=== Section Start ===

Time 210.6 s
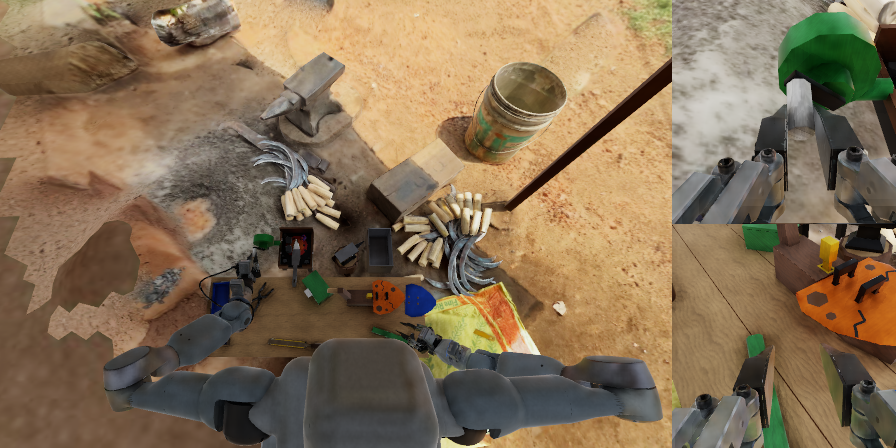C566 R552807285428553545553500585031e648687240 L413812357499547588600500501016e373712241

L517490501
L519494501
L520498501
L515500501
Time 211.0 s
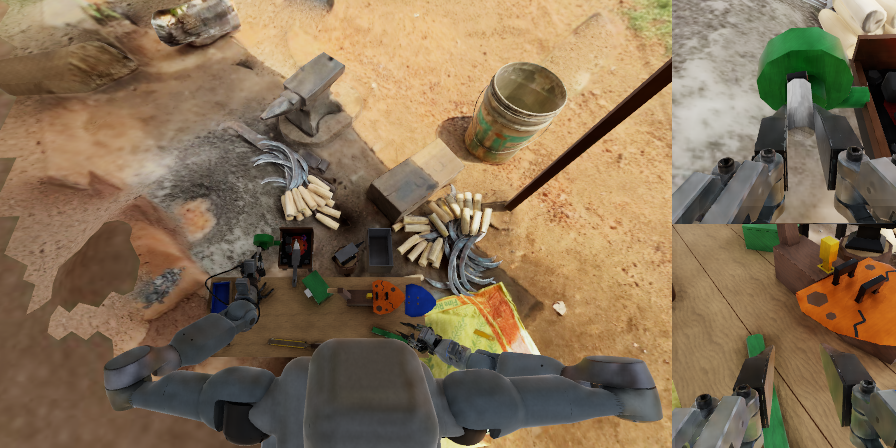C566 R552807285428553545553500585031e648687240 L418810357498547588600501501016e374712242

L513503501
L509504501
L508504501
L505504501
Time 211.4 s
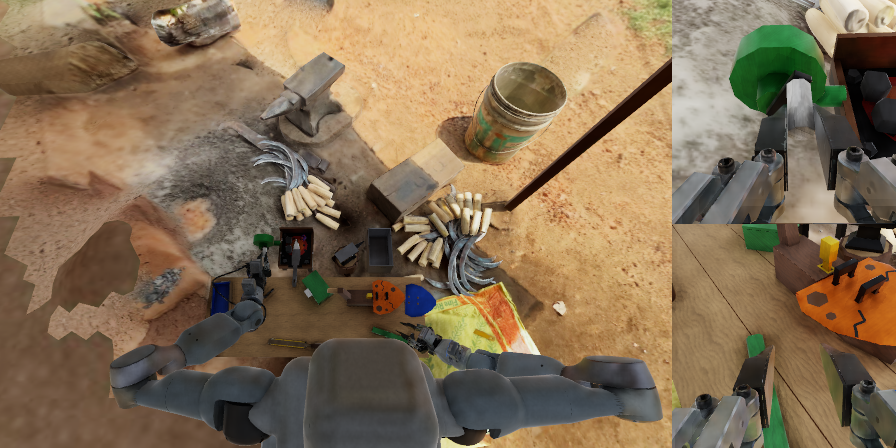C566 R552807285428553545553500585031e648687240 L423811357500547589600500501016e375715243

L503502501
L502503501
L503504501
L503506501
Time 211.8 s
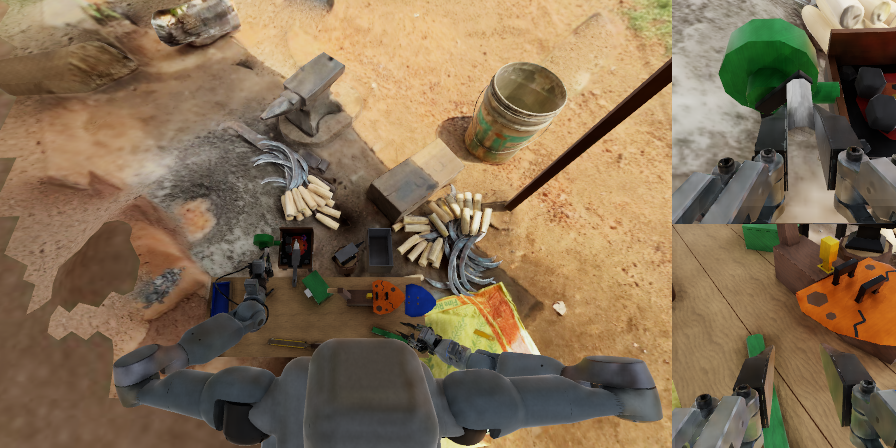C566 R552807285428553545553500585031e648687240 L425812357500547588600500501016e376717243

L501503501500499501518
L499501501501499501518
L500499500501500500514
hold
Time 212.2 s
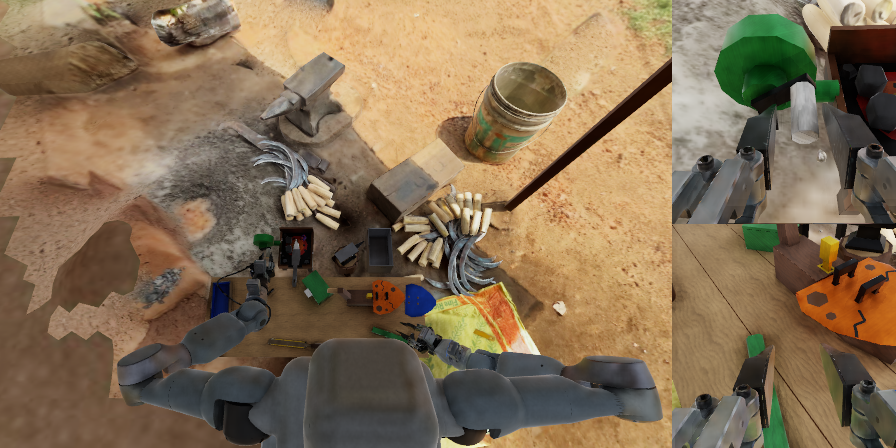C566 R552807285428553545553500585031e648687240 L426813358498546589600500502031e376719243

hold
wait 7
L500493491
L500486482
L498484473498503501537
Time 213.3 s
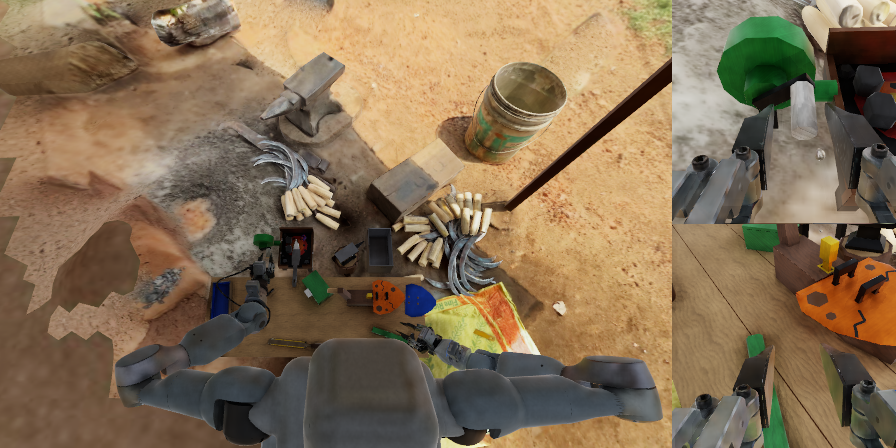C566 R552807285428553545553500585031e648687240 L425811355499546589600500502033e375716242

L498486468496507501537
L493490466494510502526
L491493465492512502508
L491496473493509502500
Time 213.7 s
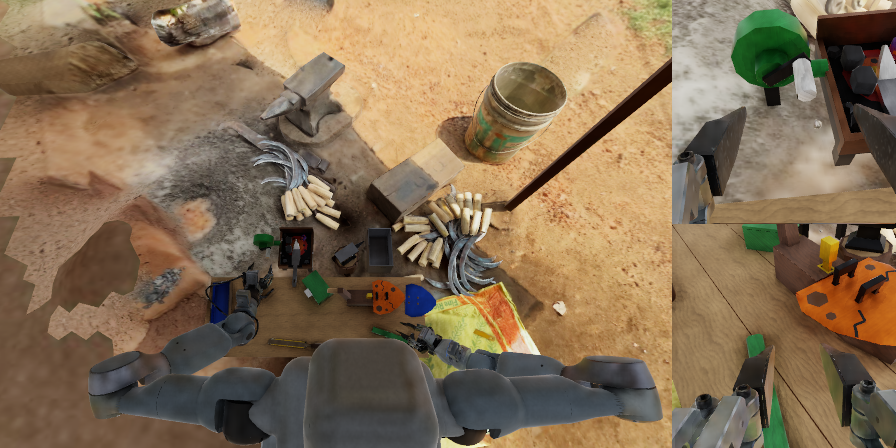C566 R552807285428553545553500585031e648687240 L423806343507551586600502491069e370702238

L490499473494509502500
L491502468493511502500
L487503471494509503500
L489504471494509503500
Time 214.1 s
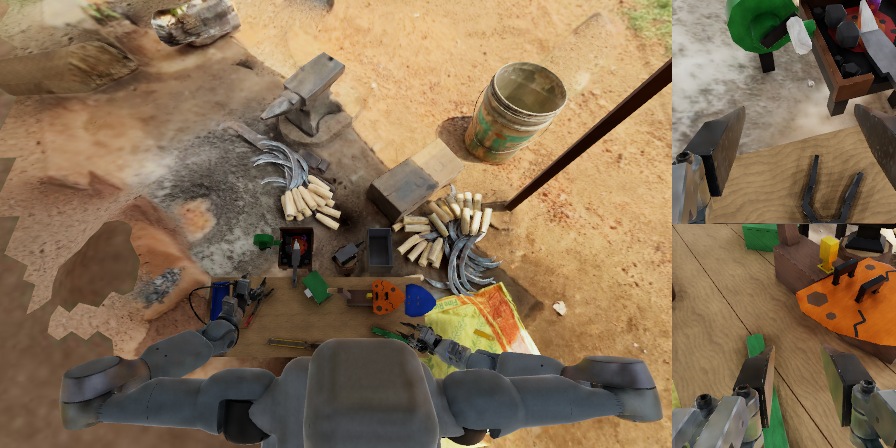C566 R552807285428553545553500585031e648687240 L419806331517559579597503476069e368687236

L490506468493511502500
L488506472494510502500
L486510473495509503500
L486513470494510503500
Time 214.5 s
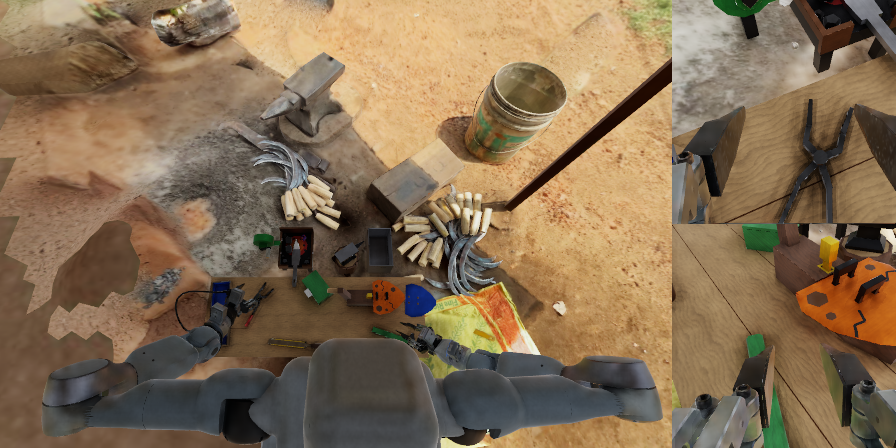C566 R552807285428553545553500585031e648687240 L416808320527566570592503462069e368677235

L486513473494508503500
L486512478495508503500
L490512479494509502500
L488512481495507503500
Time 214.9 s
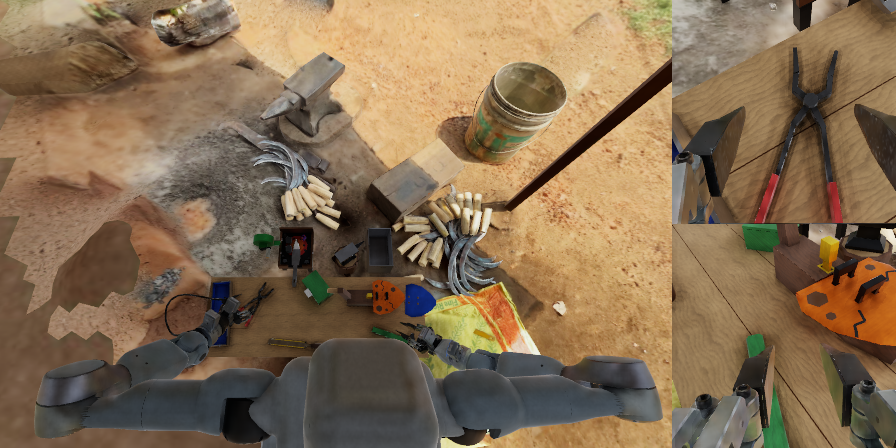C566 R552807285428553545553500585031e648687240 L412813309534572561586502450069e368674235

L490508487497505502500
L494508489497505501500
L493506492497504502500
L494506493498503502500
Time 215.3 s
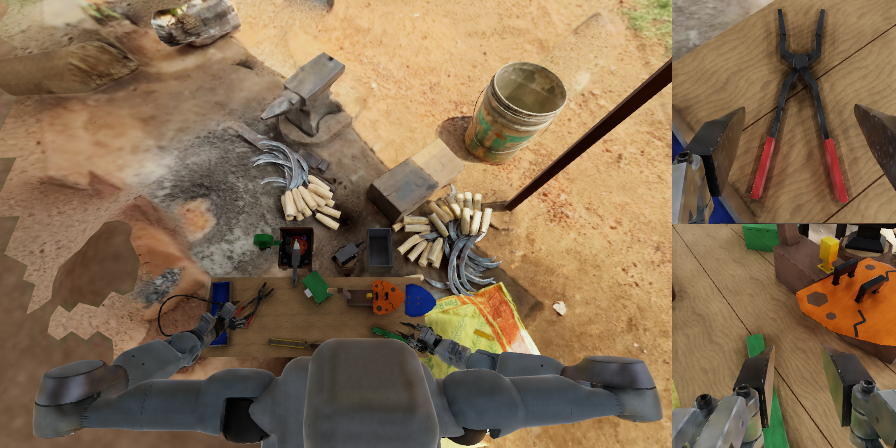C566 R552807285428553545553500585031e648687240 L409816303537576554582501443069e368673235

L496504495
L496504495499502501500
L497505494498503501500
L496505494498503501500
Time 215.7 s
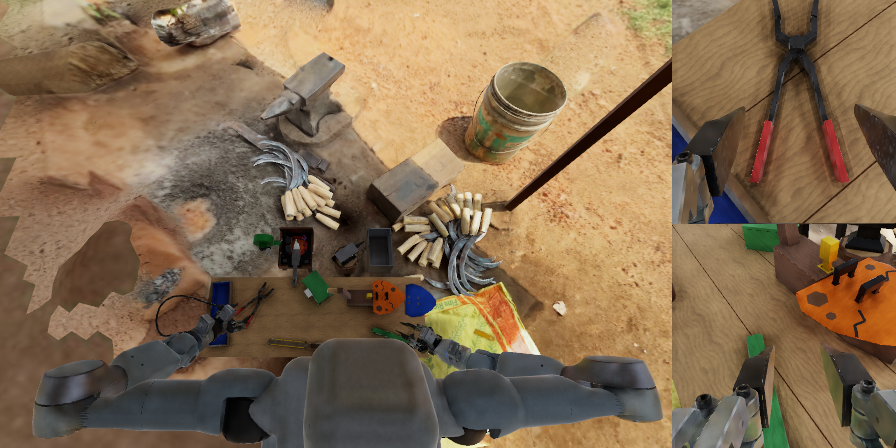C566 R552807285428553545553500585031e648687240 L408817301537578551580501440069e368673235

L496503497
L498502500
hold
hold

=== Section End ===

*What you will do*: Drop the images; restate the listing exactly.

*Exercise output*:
Time 210.6 s
C566 R552807285428553545553500585031e648687240 L413812357499547588600500501016e373712241

L517490501
L519494501
L520498501
L515500501
Time 211.0 s
C566 R552807285428553545553500585031e648687240 L418810357498547588600501501016e374712242

L513503501
L509504501
L508504501
L505504501
Time 211.4 s
C566 R552807285428553545553500585031e648687240 L423811357500547589600500501016e375715243

L503502501
L502503501
L503504501
L503506501
Time 211.8 s
C566 R552807285428553545553500585031e648687240 L425812357500547588600500501016e376717243

L501503501500499501518
L499501501501499501518
L500499500501500500514
hold
Time 212.2 s
C566 R552807285428553545553500585031e648687240 L426813358498546589600500502031e376719243

hold
wait 7
L500493491
L500486482
L498484473498503501537
Time 213.3 s
C566 R552807285428553545553500585031e648687240 L425811355499546589600500502033e375716242

L498486468496507501537
L493490466494510502526
L491493465492512502508
L491496473493509502500
Time 213.7 s
C566 R552807285428553545553500585031e648687240 L423806343507551586600502491069e370702238

L490499473494509502500
L491502468493511502500
L487503471494509503500
L489504471494509503500
Time 214.1 s
C566 R552807285428553545553500585031e648687240 L419806331517559579597503476069e368687236

L490506468493511502500
L488506472494510502500
L486510473495509503500
L486513470494510503500
Time 214.5 s
C566 R552807285428553545553500585031e648687240 L416808320527566570592503462069e368677235

L486513473494508503500
L486512478495508503500
L490512479494509502500
L488512481495507503500
Time 214.9 s
C566 R552807285428553545553500585031e648687240 L412813309534572561586502450069e368674235

L490508487497505502500
L494508489497505501500
L493506492497504502500
L494506493498503502500
Time 215.3 s
C566 R552807285428553545553500585031e648687240 L409816303537576554582501443069e368673235

L496504495
L496504495499502501500
L497505494498503501500
L496505494498503501500
Time 215.7 s
C566 R552807285428553545553500585031e648687240 L408817301537578551580501440069e368673235

L496503497
L498502500
hold
hold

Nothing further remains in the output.